Father Ferro didn't answer. He took his dirty handkerchief from his pocket and wiped the tube of the telescope, breathing on it. It was an ancient model, almost two metres long, with an altazimuth mounting. The long brass tube and all the metal parts had been carefully polished. The telescope shone in the sunlight, and the sun was moving slowly towards the far bank, over Triana. There was little else in the pigeon loft: a couple of old torn leather armchairs, a desk with numerous drawers, a lamp, a print of seventeenth-century Seville on the wall, and a few leather-bound books: Tolstoy, Dostoyevsky, Quevedo, Heine, Galdos, Blasco Ibanez, Valle-Inclan, together with some treatises on cosmography, celestial mechanics and astrophysics.

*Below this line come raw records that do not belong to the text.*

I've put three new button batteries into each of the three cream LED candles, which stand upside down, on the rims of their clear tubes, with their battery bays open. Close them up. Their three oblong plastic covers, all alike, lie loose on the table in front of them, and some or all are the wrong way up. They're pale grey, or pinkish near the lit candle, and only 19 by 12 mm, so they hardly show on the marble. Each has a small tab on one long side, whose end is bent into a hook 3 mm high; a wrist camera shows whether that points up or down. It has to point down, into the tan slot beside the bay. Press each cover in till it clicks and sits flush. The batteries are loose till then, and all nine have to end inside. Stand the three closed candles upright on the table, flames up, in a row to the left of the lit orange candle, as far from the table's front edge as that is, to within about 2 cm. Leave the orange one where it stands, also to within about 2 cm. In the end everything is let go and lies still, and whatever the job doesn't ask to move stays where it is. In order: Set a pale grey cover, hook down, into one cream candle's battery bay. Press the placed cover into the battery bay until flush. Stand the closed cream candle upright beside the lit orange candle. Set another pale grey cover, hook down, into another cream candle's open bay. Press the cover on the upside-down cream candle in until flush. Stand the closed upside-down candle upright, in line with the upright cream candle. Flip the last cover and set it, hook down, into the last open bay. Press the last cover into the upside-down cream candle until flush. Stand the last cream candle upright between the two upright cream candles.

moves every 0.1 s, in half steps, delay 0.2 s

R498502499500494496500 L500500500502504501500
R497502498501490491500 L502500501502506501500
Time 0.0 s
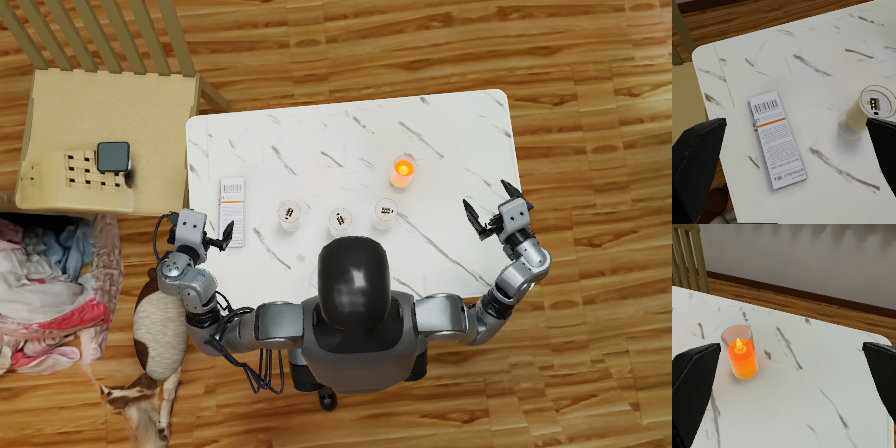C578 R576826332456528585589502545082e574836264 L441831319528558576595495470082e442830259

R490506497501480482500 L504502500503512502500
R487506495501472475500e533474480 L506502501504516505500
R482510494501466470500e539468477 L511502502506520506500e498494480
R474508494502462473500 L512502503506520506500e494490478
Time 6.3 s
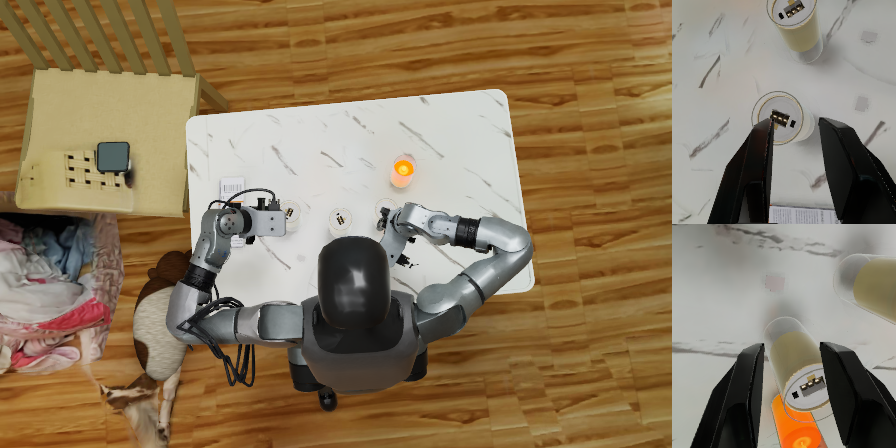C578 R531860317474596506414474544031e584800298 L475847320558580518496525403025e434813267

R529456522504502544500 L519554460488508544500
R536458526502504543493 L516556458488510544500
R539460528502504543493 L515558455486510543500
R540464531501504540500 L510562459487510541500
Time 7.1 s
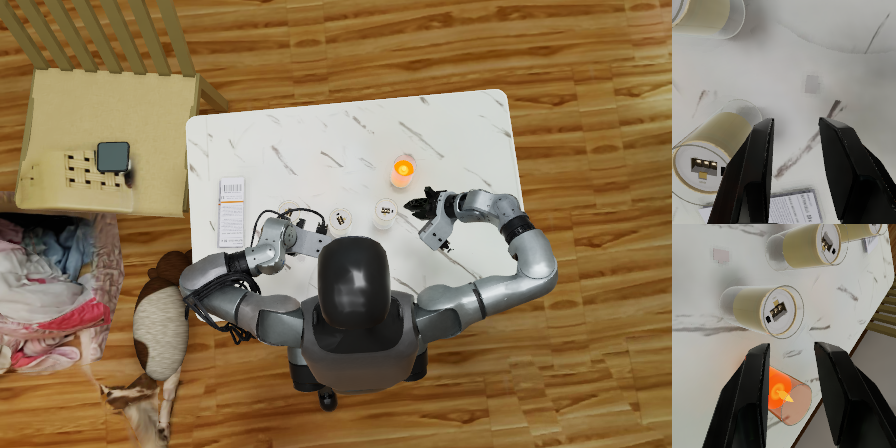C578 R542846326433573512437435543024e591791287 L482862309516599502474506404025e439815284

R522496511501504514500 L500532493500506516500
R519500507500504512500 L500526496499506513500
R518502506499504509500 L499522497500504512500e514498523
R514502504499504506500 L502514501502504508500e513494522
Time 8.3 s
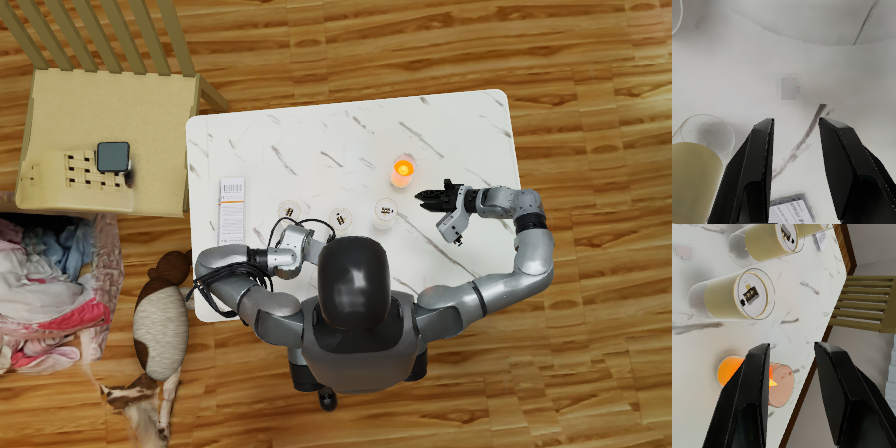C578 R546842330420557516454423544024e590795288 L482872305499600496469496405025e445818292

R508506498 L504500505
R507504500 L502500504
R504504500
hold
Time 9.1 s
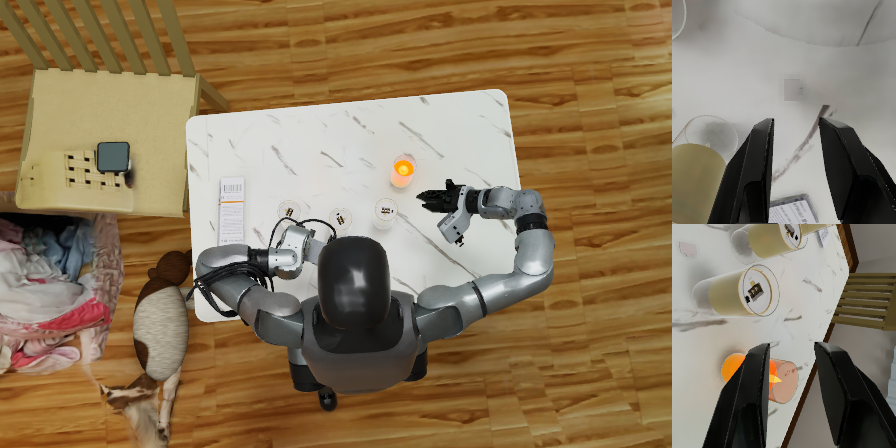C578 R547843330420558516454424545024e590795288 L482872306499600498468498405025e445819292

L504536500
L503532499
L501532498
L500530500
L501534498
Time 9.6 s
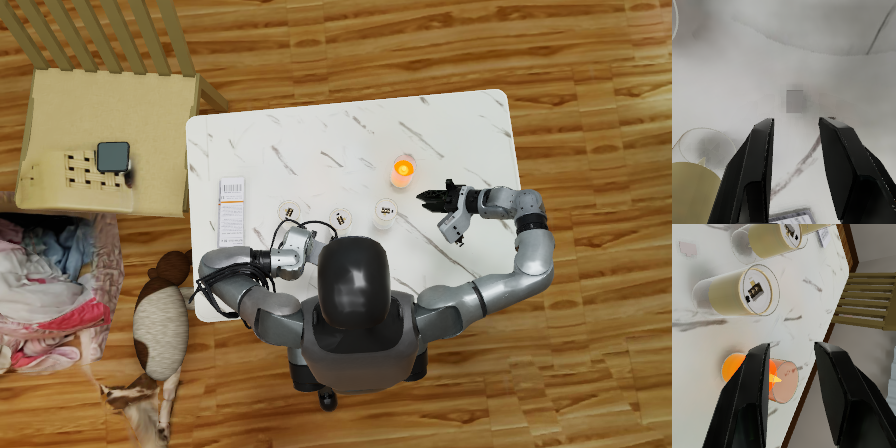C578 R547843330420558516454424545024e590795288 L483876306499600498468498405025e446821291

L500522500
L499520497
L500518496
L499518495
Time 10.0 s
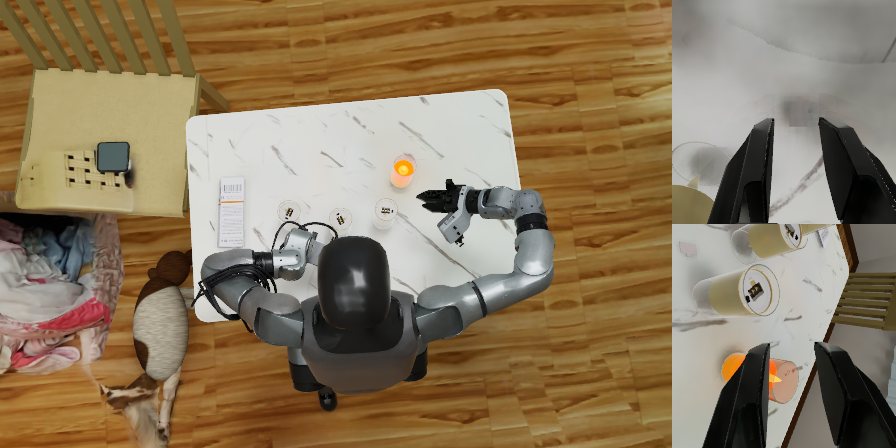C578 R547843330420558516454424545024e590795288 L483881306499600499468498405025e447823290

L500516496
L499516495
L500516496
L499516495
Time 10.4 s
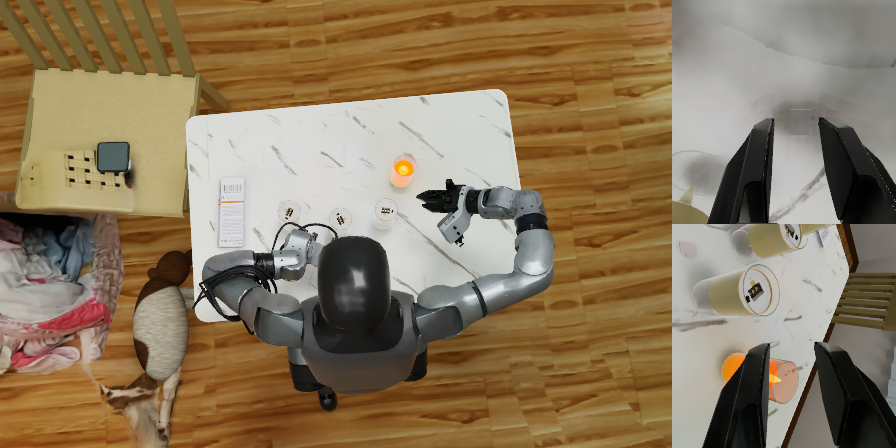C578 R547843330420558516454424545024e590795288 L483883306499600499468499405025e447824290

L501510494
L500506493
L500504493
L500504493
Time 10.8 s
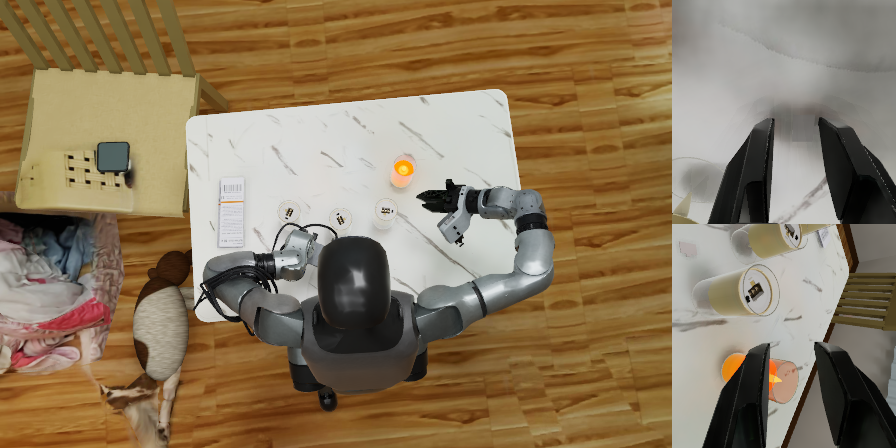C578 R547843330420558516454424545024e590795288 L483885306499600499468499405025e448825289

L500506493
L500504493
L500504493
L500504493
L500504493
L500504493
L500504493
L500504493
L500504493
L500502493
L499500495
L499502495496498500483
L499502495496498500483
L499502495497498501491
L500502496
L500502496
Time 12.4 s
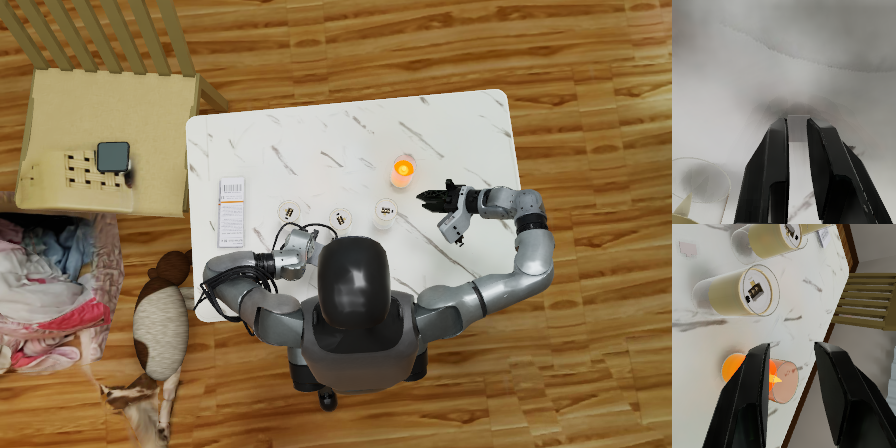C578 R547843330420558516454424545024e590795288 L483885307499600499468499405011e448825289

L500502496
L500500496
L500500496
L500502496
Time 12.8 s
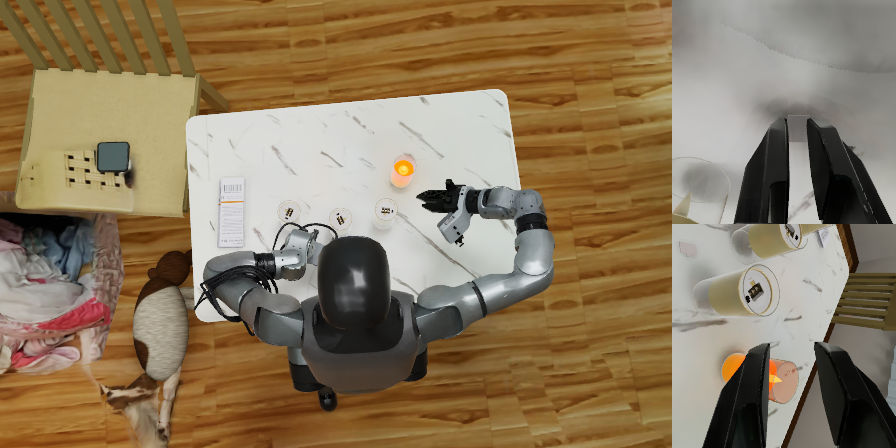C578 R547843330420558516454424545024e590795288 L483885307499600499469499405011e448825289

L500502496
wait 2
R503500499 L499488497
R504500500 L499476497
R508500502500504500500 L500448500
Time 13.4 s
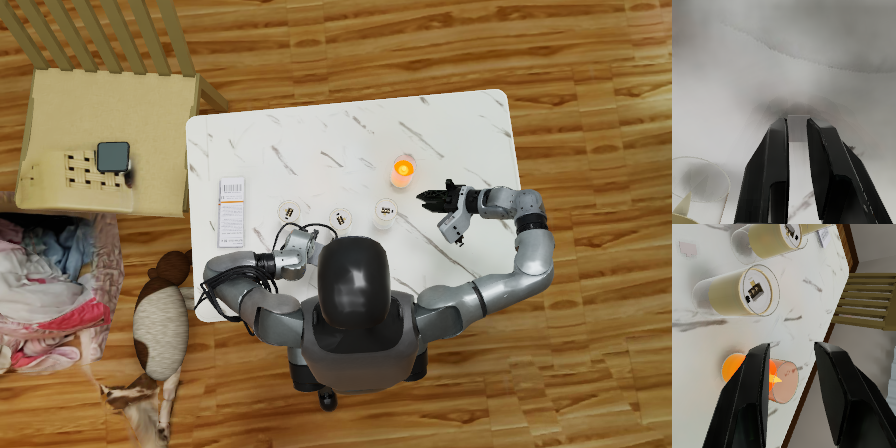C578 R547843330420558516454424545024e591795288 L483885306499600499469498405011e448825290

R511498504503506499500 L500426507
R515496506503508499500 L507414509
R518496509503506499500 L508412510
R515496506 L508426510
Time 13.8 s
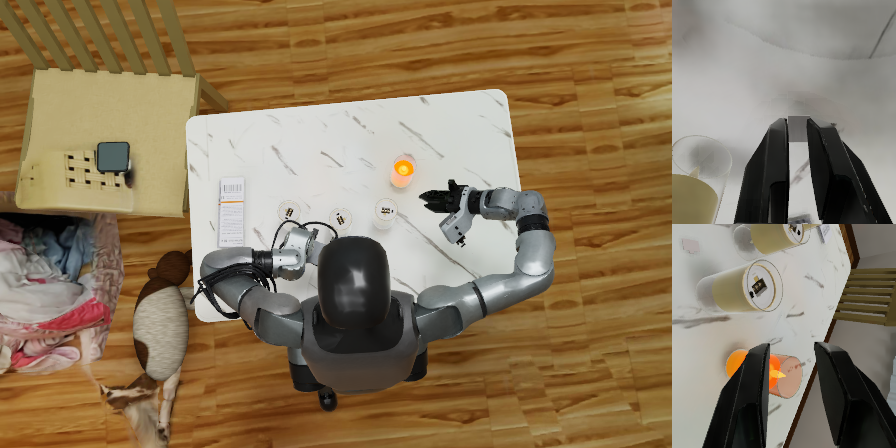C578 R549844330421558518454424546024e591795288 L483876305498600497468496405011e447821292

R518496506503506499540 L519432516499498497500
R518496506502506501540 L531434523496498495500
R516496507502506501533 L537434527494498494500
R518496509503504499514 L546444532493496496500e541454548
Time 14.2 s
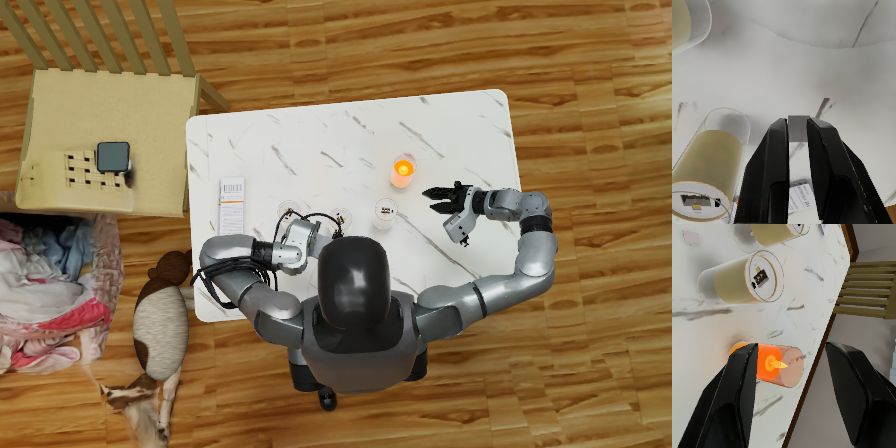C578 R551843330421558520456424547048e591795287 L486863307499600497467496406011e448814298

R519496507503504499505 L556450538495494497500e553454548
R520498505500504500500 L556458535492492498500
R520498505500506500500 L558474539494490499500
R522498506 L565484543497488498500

Quart went to take a closer look at them: Ptolemy, Porta, Alfonso de Cordoba. Some were very old editions.
"I would never have imagined it," Quart said. "I mean, that you'd be interested in this sort of thing."
His tone was sincere, conciliatory. In the last few hours his view of Father Ferro had undergone considerable change. The old priest was rubbing the telescope, as if a genie with all the answers were asleep inside. He shrugged. His cassock was so stained and threadbare that it looked more grey than black. Strange contrast, thought Quart: the small, dingy priest beside the gleaming telescope.